Debating Rikap’s Book “Capitalism, Power and Innovation: Intellectual Monopoly Capitalism Uncovered”

Cecilia Rikap organized the launch of her new book Capitalism, Power and Innovation: Intellectual Monopoly Capitalism Uncovered, now published by Routledge, as an online session in the last IIPPE conference on 12 September 2021, which was held online.

The book launch started off with a summary by Cecilia Rikap herself and was then followed by comments from Benjamin Selwyn, Ugo Pagano, myself, and was moderated by Hannah Bensussan. The recording of the event is available on YouTube.

My comments about Cecilia’s book were mostly on issues of value theory and the dynamic effects between information rents, value added creation, and distribution. My main argument was that the impacts of information rents on growth and distribution must be decomposed into the direct and indirect effects, with particular emphasis on the distinction between the short- and long-run horizons. It is possible, I claimed, that the negative short-run direct effects are overcome by the positive long-run indirect effects. Despite directly drawing from the aggregate pool of value added in the global economy, information rents might give rise to larger positive indirect effects by enhancing labor productivity or by boosting investment and aggregate demand in activities that directly produce value added. This is what I claim in my recent working paper Information Rents, Economic Growth, and Inequality: An Empirical Study of the United States. The issue of whether or not the net effects (direct plus indirect) of information rents on growth and distribution are positive or negative is an empirical matter and cannot be stablished solely at the theoretical level.
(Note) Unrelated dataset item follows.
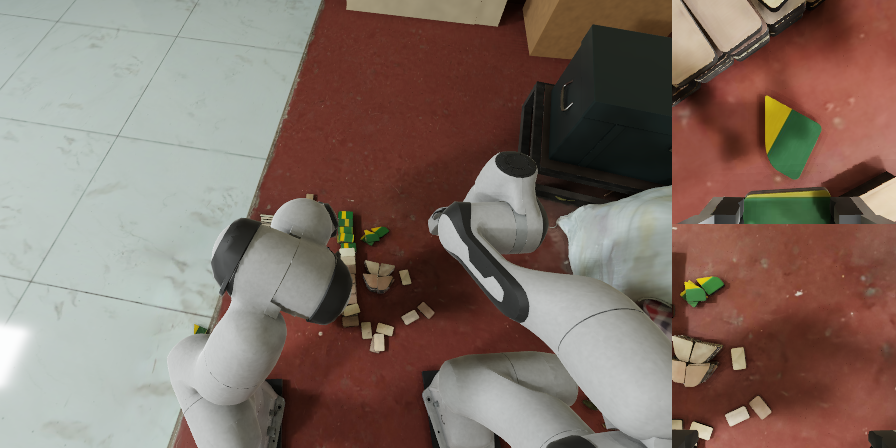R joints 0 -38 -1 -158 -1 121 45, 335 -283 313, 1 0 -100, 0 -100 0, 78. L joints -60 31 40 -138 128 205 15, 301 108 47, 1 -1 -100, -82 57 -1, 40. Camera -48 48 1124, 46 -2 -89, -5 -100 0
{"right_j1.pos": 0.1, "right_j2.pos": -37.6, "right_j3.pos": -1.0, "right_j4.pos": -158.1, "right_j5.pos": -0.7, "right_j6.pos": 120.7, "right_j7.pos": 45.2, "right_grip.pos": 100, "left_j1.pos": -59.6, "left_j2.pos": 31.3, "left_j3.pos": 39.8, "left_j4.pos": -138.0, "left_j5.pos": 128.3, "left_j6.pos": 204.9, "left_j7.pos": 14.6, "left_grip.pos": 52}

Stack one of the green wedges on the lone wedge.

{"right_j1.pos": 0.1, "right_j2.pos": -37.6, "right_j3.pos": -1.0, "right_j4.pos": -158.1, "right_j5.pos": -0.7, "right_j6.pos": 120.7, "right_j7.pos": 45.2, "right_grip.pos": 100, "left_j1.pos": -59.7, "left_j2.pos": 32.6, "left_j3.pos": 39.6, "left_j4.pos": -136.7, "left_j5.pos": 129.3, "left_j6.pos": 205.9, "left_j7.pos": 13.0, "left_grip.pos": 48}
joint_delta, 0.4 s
Cecilia Rikap’s new book is a great contribution to the Political Economy scholarship on the monopolization of knowledge and intellectual property rights. Highlights of her book include an extensive bibliographical research and a super interesting network analysis of knowledge transfers between governments, universities, state companies, and private conglomerates. The evidence from her network analysis is that knowledge and the profits associated with it are becoming ever more concentrated at a few super-corporations with greater monopoly power on output markets and greater monopsony power on input markets.